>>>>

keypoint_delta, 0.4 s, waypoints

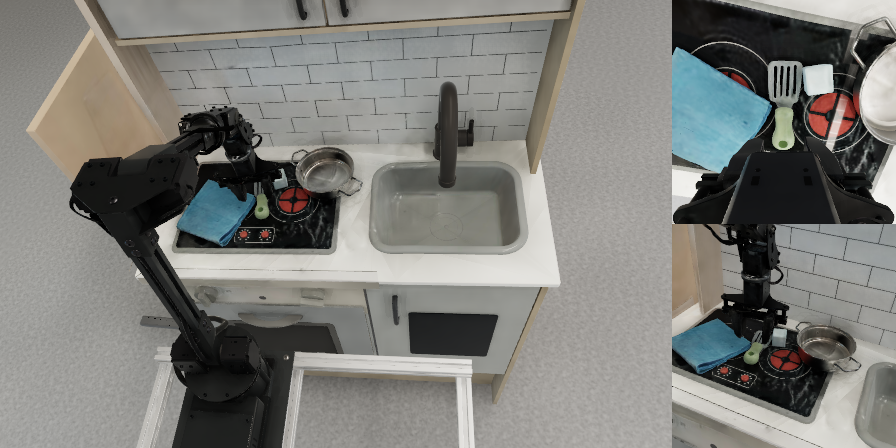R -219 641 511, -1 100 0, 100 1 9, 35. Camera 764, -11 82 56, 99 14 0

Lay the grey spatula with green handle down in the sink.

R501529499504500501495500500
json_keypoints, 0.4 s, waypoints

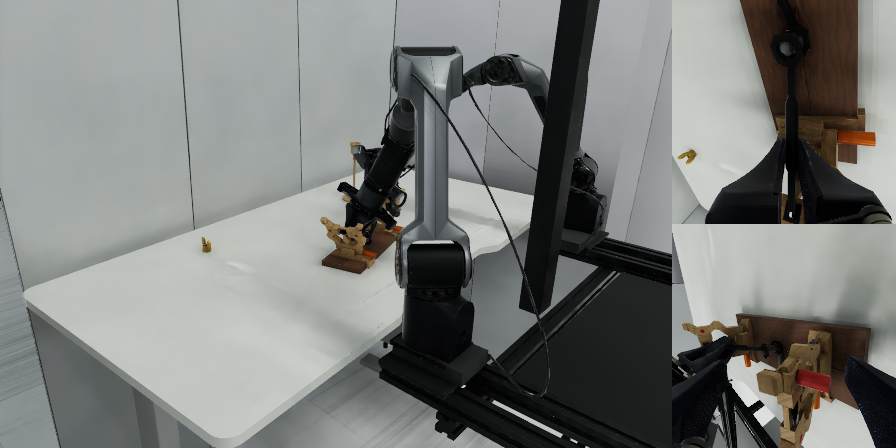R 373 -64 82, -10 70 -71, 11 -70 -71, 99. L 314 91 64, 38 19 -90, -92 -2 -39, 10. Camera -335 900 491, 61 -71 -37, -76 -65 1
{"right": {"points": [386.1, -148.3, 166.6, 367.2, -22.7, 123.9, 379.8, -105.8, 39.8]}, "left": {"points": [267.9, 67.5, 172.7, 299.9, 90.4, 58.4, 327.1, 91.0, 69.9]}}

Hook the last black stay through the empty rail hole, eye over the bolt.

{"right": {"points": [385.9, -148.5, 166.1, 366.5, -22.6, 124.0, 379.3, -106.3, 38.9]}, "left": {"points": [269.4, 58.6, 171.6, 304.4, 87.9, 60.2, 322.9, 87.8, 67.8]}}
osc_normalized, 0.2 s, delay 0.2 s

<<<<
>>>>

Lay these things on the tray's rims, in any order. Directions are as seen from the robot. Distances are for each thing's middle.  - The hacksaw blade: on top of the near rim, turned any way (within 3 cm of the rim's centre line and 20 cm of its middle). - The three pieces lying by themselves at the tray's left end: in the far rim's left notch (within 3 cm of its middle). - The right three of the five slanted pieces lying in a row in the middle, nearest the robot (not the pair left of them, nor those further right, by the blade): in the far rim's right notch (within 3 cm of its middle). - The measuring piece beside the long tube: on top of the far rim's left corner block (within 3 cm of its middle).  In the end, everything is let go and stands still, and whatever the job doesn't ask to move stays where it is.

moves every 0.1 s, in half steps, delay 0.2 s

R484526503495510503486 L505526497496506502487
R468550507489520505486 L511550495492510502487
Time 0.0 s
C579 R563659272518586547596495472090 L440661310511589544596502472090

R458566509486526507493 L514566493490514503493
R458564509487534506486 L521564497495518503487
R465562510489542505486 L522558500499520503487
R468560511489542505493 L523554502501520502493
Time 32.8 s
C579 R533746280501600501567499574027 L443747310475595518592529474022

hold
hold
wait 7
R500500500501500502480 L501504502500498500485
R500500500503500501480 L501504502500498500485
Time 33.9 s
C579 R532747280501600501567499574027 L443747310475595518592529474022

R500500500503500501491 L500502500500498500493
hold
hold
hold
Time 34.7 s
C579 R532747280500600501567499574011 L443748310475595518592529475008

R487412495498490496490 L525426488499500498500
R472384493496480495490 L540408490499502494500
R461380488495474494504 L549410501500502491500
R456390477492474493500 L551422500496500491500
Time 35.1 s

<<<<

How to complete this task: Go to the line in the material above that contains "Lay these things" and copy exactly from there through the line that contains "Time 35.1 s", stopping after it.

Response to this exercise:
Lay these things on the tray's rims, in any order. Directions are as seen from the robot. Distances are for each thing's middle.  - The hacksaw blade: on top of the near rim, turned any way (within 3 cm of the rim's centre line and 20 cm of its middle). - The three pieces lying by themselves at the tray's left end: in the far rim's left notch (within 3 cm of its middle). - The right three of the five slanted pieces lying in a row in the middle, nearest the robot (not the pair left of them, nor those further right, by the blade): in the far rim's right notch (within 3 cm of its middle). - The measuring piece beside the long tube: on top of the far rim's left corner block (within 3 cm of its middle).  In the end, everything is let go and stands still, and whatever the job doesn't ask to move stays where it is.

moves every 0.1 s, in half steps, delay 0.2 s

R484526503495510503486 L505526497496506502487
R468550507489520505486 L511550495492510502487
Time 0.0 s
C579 R563659272518586547596495472090 L440661310511589544596502472090

R458566509486526507493 L514566493490514503493
R458564509487534506486 L521564497495518503487
R465562510489542505486 L522558500499520503487
R468560511489542505493 L523554502501520502493
Time 32.8 s
C579 R533746280501600501567499574027 L443747310475595518592529474022

hold
hold
wait 7
R500500500501500502480 L501504502500498500485
R500500500503500501480 L501504502500498500485
Time 33.9 s
C579 R532747280501600501567499574027 L443747310475595518592529474022

R500500500503500501491 L500502500500498500493
hold
hold
hold
Time 34.7 s
C579 R532747280500600501567499574011 L443748310475595518592529475008

R487412495498490496490 L525426488499500498500
R472384493496480495490 L540408490499502494500
R461380488495474494504 L549410501500502491500
R456390477492474493500 L551422500496500491500
Time 35.1 s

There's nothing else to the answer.